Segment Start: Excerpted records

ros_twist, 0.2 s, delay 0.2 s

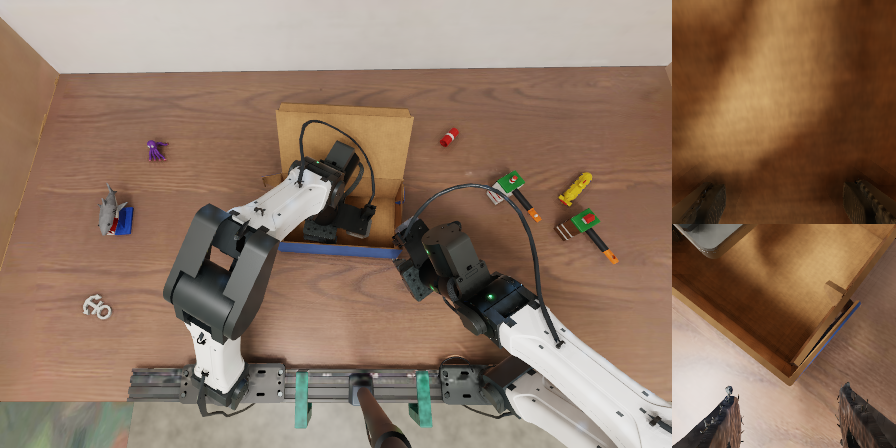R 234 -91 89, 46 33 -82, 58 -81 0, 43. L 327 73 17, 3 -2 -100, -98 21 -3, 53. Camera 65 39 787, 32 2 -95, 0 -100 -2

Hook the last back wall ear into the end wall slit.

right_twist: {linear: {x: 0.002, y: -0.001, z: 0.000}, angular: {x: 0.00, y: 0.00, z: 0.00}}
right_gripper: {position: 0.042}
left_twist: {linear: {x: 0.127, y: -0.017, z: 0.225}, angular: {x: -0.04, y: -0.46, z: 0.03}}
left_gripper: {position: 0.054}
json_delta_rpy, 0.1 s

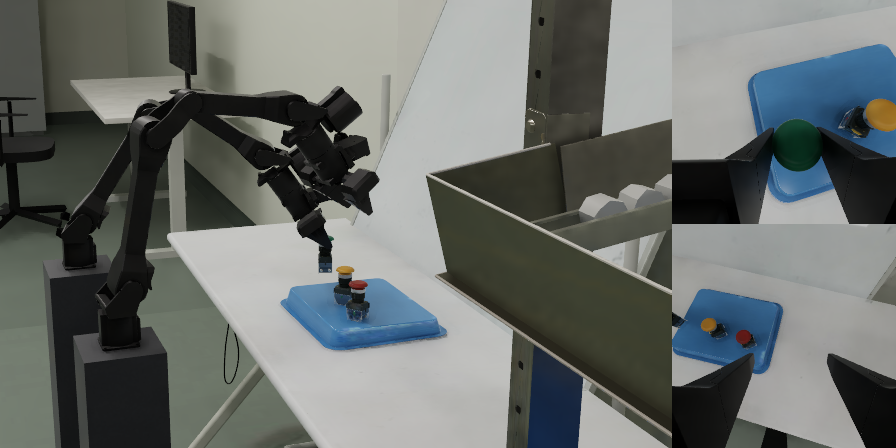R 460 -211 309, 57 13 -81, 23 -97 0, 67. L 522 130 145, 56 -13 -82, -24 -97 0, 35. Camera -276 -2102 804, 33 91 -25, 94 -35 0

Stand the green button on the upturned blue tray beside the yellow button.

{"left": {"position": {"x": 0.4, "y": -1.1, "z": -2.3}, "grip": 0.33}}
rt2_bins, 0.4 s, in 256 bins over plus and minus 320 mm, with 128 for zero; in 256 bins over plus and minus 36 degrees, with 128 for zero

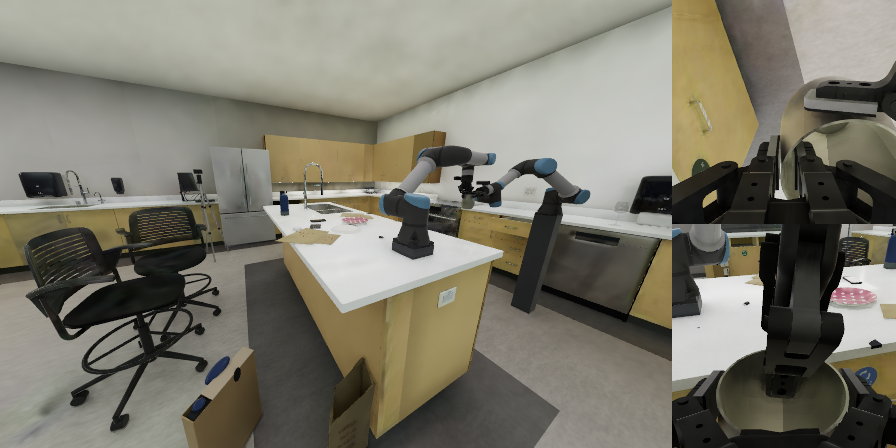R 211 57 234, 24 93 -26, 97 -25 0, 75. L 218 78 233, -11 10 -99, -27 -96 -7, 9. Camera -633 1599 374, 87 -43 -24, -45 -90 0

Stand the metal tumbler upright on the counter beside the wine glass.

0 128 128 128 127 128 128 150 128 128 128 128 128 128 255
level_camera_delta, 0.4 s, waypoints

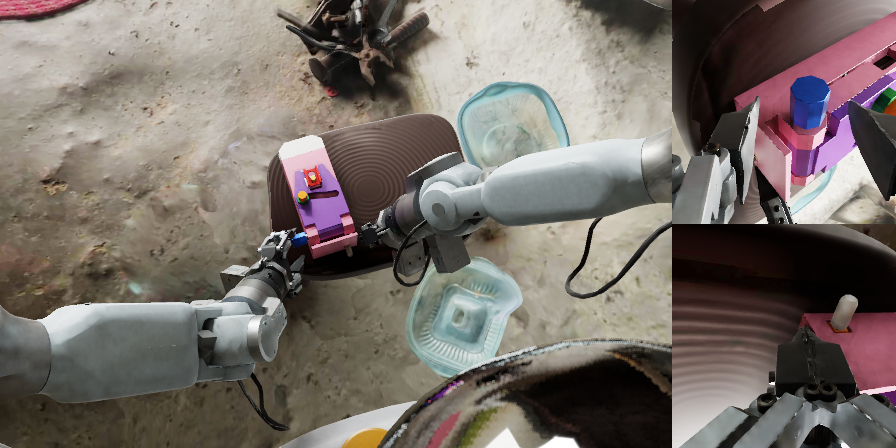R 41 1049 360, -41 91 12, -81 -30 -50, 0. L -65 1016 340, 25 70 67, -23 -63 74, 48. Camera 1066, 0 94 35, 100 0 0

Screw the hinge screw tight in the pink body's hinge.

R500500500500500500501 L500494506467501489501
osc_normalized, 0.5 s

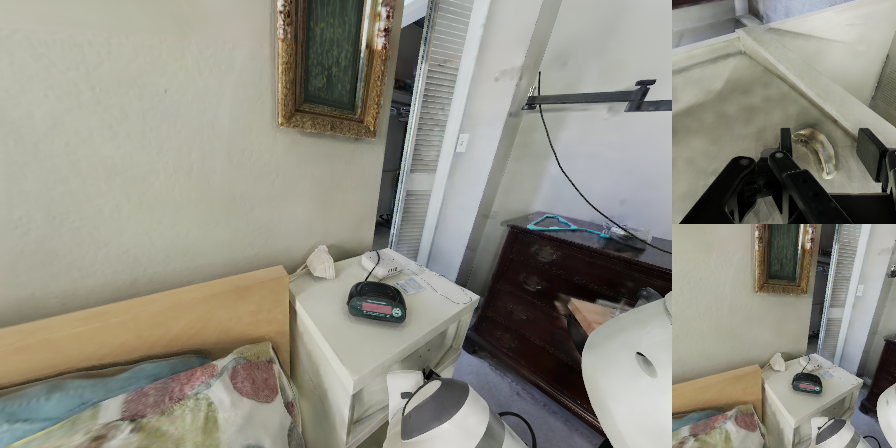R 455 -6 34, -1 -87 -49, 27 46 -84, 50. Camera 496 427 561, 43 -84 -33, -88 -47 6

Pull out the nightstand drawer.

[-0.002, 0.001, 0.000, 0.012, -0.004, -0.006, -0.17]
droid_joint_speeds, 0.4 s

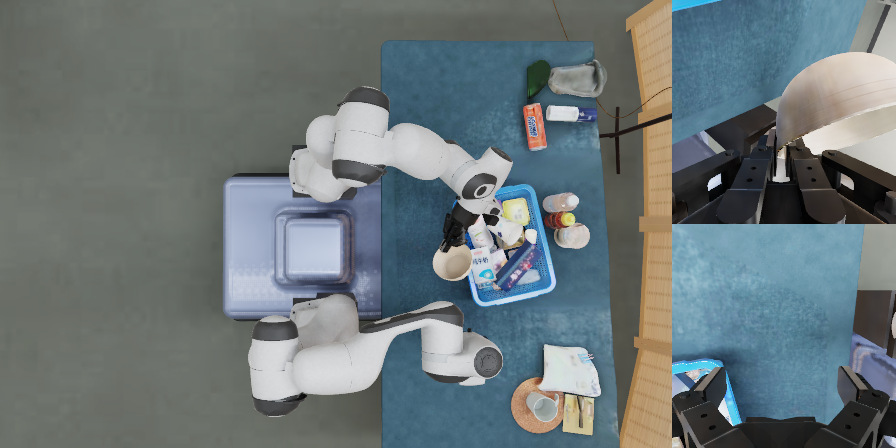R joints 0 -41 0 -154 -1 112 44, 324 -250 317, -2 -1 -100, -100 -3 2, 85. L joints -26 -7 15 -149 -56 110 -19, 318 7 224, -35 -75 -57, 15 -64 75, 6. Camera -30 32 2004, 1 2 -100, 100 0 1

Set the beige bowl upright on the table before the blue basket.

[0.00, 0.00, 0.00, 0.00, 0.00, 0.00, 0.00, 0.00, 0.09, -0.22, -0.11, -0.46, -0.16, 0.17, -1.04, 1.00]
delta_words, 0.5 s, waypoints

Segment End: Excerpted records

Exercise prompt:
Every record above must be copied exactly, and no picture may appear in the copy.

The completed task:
ros_twist, 0.2 s, delay 0.2 s

R 234 -91 89, 46 33 -82, 58 -81 0, 43. L 327 73 17, 3 -2 -100, -98 21 -3, 53. Camera 65 39 787, 32 2 -95, 0 -100 -2

Hook the last back wall ear into the end wall slit.

right_twist: {linear: {x: 0.002, y: -0.001, z: 0.000}, angular: {x: 0.00, y: 0.00, z: 0.00}}
right_gripper: {position: 0.042}
left_twist: {linear: {x: 0.127, y: -0.017, z: 0.225}, angular: {x: -0.04, y: -0.46, z: 0.03}}
left_gripper: {position: 0.054}
json_delta_rpy, 0.1 s

R 460 -211 309, 57 13 -81, 23 -97 0, 67. L 522 130 145, 56 -13 -82, -24 -97 0, 35. Camera -276 -2102 804, 33 91 -25, 94 -35 0

Stand the green button on the upturned blue tray beside the yellow button.

{"left": {"position": {"x": 0.4, "y": -1.1, "z": -2.3}, "grip": 0.33}}
rt2_bins, 0.4 s, in 256 bins over plus and minus 320 mm, with 128 for zero; in 256 bins over plus and minus 36 degrees, with 128 for zero

R 211 57 234, 24 93 -26, 97 -25 0, 75. L 218 78 233, -11 10 -99, -27 -96 -7, 9. Camera -633 1599 374, 87 -43 -24, -45 -90 0

Stand the metal tumbler upright on the counter beside the wine glass.

0 128 128 128 127 128 128 150 128 128 128 128 128 128 255
level_camera_delta, 0.4 s, waypoints

R 41 1049 360, -41 91 12, -81 -30 -50, 0. L -65 1016 340, 25 70 67, -23 -63 74, 48. Camera 1066, 0 94 35, 100 0 0

Screw the hinge screw tight in the pink body's hinge.

R500500500500500500501 L500494506467501489501
osc_normalized, 0.5 s

R 455 -6 34, -1 -87 -49, 27 46 -84, 50. Camera 496 427 561, 43 -84 -33, -88 -47 6

Pull out the nightstand drawer.

[-0.002, 0.001, 0.000, 0.012, -0.004, -0.006, -0.17]
droid_joint_speeds, 0.4 s

R joints 0 -41 0 -154 -1 112 44, 324 -250 317, -2 -1 -100, -100 -3 2, 85. L joints -26 -7 15 -149 -56 110 -19, 318 7 224, -35 -75 -57, 15 -64 75, 6. Camera -30 32 2004, 1 2 -100, 100 0 1

Set the beige bowl upright on the table before the blue basket.

[0.00, 0.00, 0.00, 0.00, 0.00, 0.00, 0.00, 0.00, 0.09, -0.22, -0.11, -0.46, -0.16, 0.17, -1.04, 1.00]
delta_words, 0.5 s, waypoints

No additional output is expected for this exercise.